The Experimentalists

The Experimentalists PDF

Author: Joseph Darlington

Publisher: Bloomsbury Publishing

Published: 2021-11-18

Total Pages: 272

ISBN-13: 1350244406

DOWNLOAD EBOOK →

The Experimentalists is a collective biography, capturing the life and times of the British experimental writers of the swinging 1960s. A decade of research, including as-yet unopened archives and interviews with the writers' colleagues, is brought together to produce a comprehensive history of this ill-starred group of renegade writers. Whether the bolshie B.S. Johnson, the globetrotting Ann Quin, the cerebral Christine Brooke-Rose, or the omnipresent Anthony Burgess, these writers each brought their own unique contributions to literature at a time uniquely open to their iconoclastic message.
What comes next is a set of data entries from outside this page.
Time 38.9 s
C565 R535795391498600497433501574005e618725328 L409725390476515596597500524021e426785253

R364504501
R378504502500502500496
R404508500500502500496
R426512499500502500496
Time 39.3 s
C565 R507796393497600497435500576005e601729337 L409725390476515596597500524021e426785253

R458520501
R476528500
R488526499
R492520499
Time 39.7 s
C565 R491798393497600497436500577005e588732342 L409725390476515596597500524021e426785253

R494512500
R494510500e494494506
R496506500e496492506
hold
The journey connects historical moments from Bletchley Park, to Paris May '68, to terrorist groups of the 1970s. A tale of love, loss, friendship and a shared vision, this book is a fascinating insight into a bold, provocative and influential group of writers whose collective story has gone untold, until now.
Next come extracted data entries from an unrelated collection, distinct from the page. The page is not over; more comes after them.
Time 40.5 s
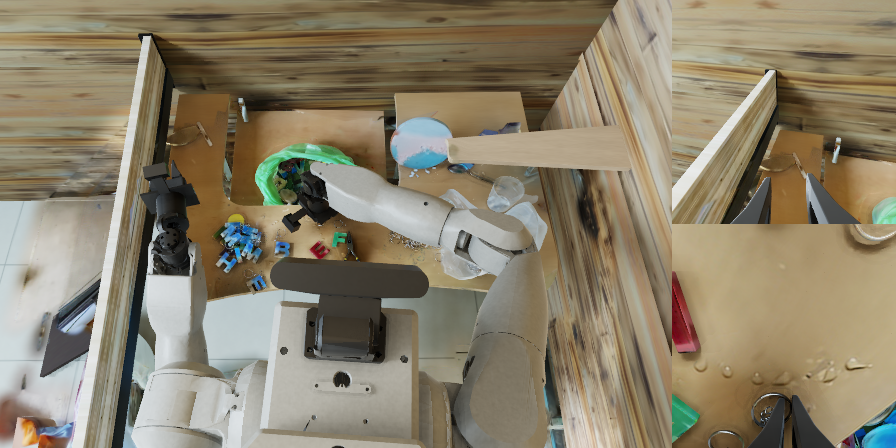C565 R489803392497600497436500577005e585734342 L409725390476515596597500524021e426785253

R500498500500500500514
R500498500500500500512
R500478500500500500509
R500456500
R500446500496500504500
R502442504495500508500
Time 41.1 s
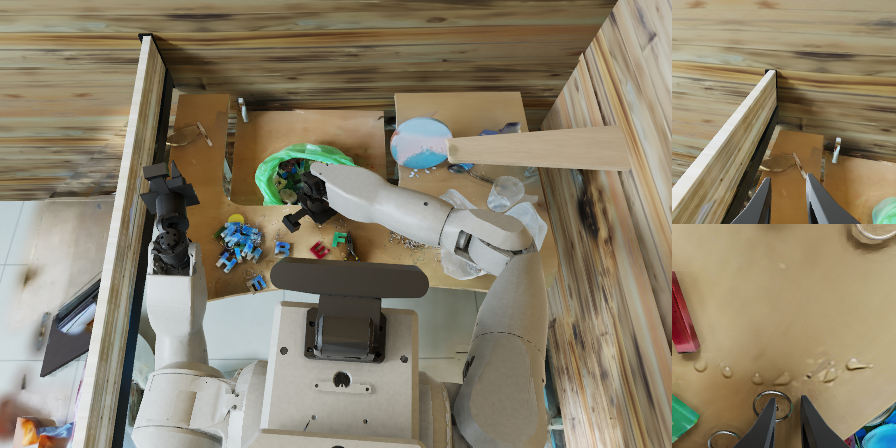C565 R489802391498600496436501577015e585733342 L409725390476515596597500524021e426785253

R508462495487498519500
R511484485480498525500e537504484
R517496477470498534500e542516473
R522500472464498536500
Literature, Politics and Culture in Postwar Britain

Literature, Politics and Culture in Postwar Britain PDF

Author: Alan Sinfield

Publisher: Bloomsbury Publishing

Published: 2007-03-15

Total Pages: 436

ISBN-13: 1441179135

DOWNLOAD EBOOK →

Literature, Politics and Culture in Postwar Britain is a landmark work in contemporary literary and cultural analysis. It offers a provocative and brilliant account of political change since 1945 and how such change shaped the cultural output of our time. It also looks at how and when literature intersects with other cultural forms - including jazz and rock music, television, journalism, commercial and "mass" cultures - and the growth of American cultural dominance. This edition includes a new foreword by the author.

Assembling Flann O'Brien

Assembling Flann O'Brien PDF

Author: Maebh Long

Publisher: A&C Black

Published: 2014-01-02

Total Pages: 278

ISBN-13: 1441113355

DOWNLOAD EBOOK →

Flann O'Brien - also known as Brian O'Nolan or Myles na gCopaleen - is now widely recognised as one of the foremost of Ireland's modern authors. Assembling Flann O'Brien explores the author's innovative and experimental work by reading him in relation to some of the 20th century's most important theorists, including Derrida, Agamben, Freud, Lacan and Žižek. Assembling Flann O'Brien offers a detailed study of O'Brien's five major novels – including At Swim-Two-Birds and The Third Policeman – as well as his plays, short stories, journalistic output and unpublished archival material. The book presents new theoretical perspectives on his works, exploring his compelling engagements with questions of the proper name, the archive, law, and desire, and the problems of identity, language, sexuality and censorship which acutely troubled Ireland's new state. Combining a wide range of contemporary theory with a sensitivity to the cultural and political context in which the author wrote, Maebh Long opens up entirely new aspects of Flann O'Brien's writings, and explores the ingenious and the problematic within his oeuvre.